Characters can be classified in a variety of ways. One could partition the ascii characters into digits, symbols, upper case letters, lower case letters, and non-printing characters. Unicode is an incredibly robust standard that classifies all characters as well. We’ll simplify our analysis for the purpose of identifiers in programming languages, which are a bit more limited than the extent of all of unicode. Something to loop back to.

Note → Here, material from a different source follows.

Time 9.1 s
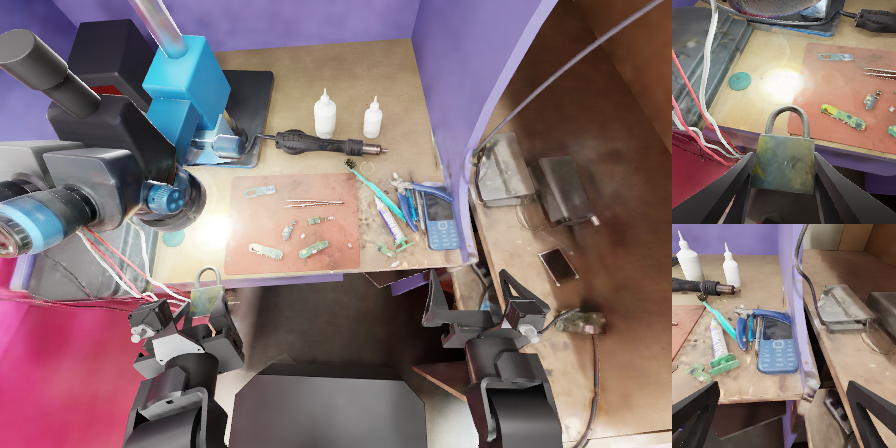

Moving forward, we will define a character as one of the printable ascii characters. We can partition these characters in the following classes:

  • The space character (0x20)
  • ASCII digits 0-9 (0x30-0x39)
  • Uppercase Latin alphabet (0x41-0x5A)
  • Lowercase Latin alphabet (0x61-0x7A)
  • Symbols, everything else

In unicode terminology, we are going to consider only characters from the Basic Latin block. 1

Letter Case

The unicode standard 16.0.0 describes a case as follows. 2

Case is a normative property of characters in certain alphabets whereby characters are considered to be variants of a single letter.

In the context of the basic latin block, we only need to consider two variants of this case property.

These variants, which may differ markedly in shape and size, are called the uppercase letter (also known as capital or majuscule) and the lowercase letter (also known as small or minuscule).

In the context of what we will define later as a string case, we call this property letter case. All characters are one of uppercase, lowercase, or neither. Characters that are neither uppercase or lowercase we say are caseless.

letter case examples
lowercase a, b, c, …, z
uppercase A, B, C, …, Z
caseless 0,…,9, _, -, space, etc.

todo: should letter case be two words?